Credit Repair is an ongoing process, like the development of any other system. A system that works perfectly will require periodic monitoring and regular inspections to be certain that the objectives of the system are achieved. The same is true for repairing one’s credit history, including understanding the various areas of interest which may be reported, identifying the numerous mistakes which can be created and learning how to repair credit score errors. Among the best ways to improve your credit score is via Credit Repair.
There are numerous areas that are generally confused during the credit repair process, the first of which is inaccurate or incomplete information. This may result in quite a few problems, such as the inability to get approved for home, automobile and business loans; being declined for employment; having bad credit report evaluations; not qualifying for insurance; not being able to get certain professional licenses; and a large number of other problems. By way of example, missing data from a credit report can lower a person’s credit score by up to 200 points. The most common cause of this problem is the failure to report accurate information.
While there are no national laws to protect consumers from inaccurate or incomplete information, the federal trade commission has taken steps to ensure that all customers have access to accurate and fair reporting. The federal trade commission enacts many rules and guidelines to help Americans understand and avoid common mistakes and the negative consequences of these mistakes. By way of example, the three largest credit repair agencies in the United States must notify consumers of the differences between debt settlement and bankruptcy in addition to the choices available to them. The commission also requires credit bureaus to provide consumers with reasonable notices regarding changes in credit scores, any negative action which may be taken against them and other important information. One of the biggest issues that consumers face is the inability to properly understand the Fair Credit Reporting Act and its own rights.
Under FCRA, creditors are prohibited from making false statements about a consumer’s credit report. But, it doesn’t matter if these statements are true or not. As an example, it is perfectly acceptable for a creditor to report inaccurate negative information on a consumer’s credit report if this creditor reports that information to all the credit reporting agencies. So, what if a consumer decides to challenge that negative information? Is it officially valid?
This is a tricky question. In theory, it would appear that a creditor has every right to include incorrect negative items on a consumer’s credit report. But that would mean the creditor is practicing false advertising. Most credit repair companies dispute negative items on a customer’s report.

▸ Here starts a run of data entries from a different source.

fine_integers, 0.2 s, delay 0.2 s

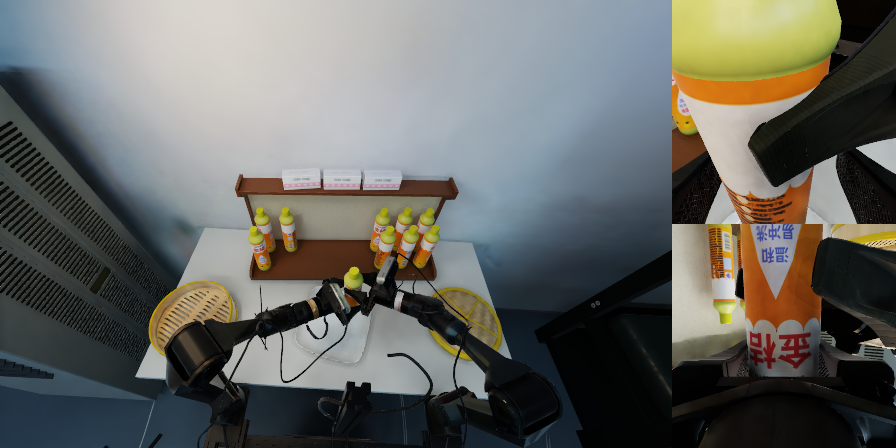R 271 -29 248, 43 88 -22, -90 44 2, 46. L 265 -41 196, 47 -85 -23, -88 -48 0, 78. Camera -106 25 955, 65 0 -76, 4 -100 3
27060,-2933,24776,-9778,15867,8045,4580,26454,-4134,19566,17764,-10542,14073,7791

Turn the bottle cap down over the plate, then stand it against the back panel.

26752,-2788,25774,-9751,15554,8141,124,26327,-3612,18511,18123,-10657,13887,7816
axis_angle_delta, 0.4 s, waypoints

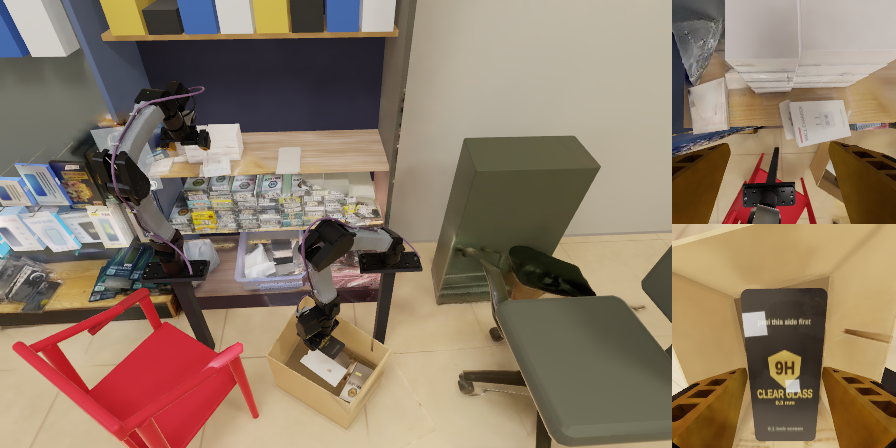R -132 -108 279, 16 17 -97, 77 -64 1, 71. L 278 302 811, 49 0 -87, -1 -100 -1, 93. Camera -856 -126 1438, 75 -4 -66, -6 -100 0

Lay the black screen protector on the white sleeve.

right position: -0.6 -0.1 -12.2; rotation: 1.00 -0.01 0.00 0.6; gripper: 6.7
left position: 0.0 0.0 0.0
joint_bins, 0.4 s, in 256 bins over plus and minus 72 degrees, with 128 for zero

If the credit reporting agencies take the dispute seriously, the creditor will be required to remove inaccurate negative items. But that will hardly ever happen.
Many credit repair providers will simply instruct their clients not to take action to correct the problem. Why would they do this? If a creditor refuses to take steps to correct inaccurate information, the credit bureau is under no obligation to remove erroneous information. The credit bureau can decide to investigate the dispute and take steps to investigate before making a determination. Then it might issue a letter to the creditor telling them that the information is inaccurate and have to be updated.

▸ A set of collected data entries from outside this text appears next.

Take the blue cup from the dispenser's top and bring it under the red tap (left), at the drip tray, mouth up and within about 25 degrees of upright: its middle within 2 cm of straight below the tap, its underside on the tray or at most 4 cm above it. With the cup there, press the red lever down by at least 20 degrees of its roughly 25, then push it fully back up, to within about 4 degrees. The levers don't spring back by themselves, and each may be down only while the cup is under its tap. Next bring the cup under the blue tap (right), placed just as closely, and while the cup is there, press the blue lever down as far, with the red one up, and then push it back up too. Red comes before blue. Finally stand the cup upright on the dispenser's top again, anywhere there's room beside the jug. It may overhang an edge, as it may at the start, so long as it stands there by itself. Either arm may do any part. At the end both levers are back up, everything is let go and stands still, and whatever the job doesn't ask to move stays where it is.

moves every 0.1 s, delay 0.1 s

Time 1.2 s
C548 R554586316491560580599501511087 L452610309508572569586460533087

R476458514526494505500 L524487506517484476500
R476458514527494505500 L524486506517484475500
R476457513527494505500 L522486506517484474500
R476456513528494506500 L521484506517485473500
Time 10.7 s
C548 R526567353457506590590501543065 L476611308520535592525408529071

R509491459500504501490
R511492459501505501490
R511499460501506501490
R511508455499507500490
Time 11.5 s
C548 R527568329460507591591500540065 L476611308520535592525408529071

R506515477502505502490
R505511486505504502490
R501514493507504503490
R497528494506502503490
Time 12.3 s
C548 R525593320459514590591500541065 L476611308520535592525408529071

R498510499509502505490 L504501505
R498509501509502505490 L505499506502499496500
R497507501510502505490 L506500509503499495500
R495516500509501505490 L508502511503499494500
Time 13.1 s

This situation plays out over every day. A consumer decides to purchase a car and does a little bit of research to see what the cost will be. After talking with a dealer, he decides to purchase the car. A couple of months pass by and he calls the dealer and says the price he’s offered is far less than what he was told. He asks for a refund and is told that he can’t get a refund because the credit report comprises an error.
The next step would be to allow him to send a letter to the credit reporting bureau, disputing the errors on his credit report. If he had done this before hiring the credit repair company, he would have managed to generate a formal dispute. If he hadn’t had the aid of the credit repair company, he might have had to try to make the dispute himself. By using the services of a credit repair business, you’re given the benefit of someone else being able to help you in this part of credit repair.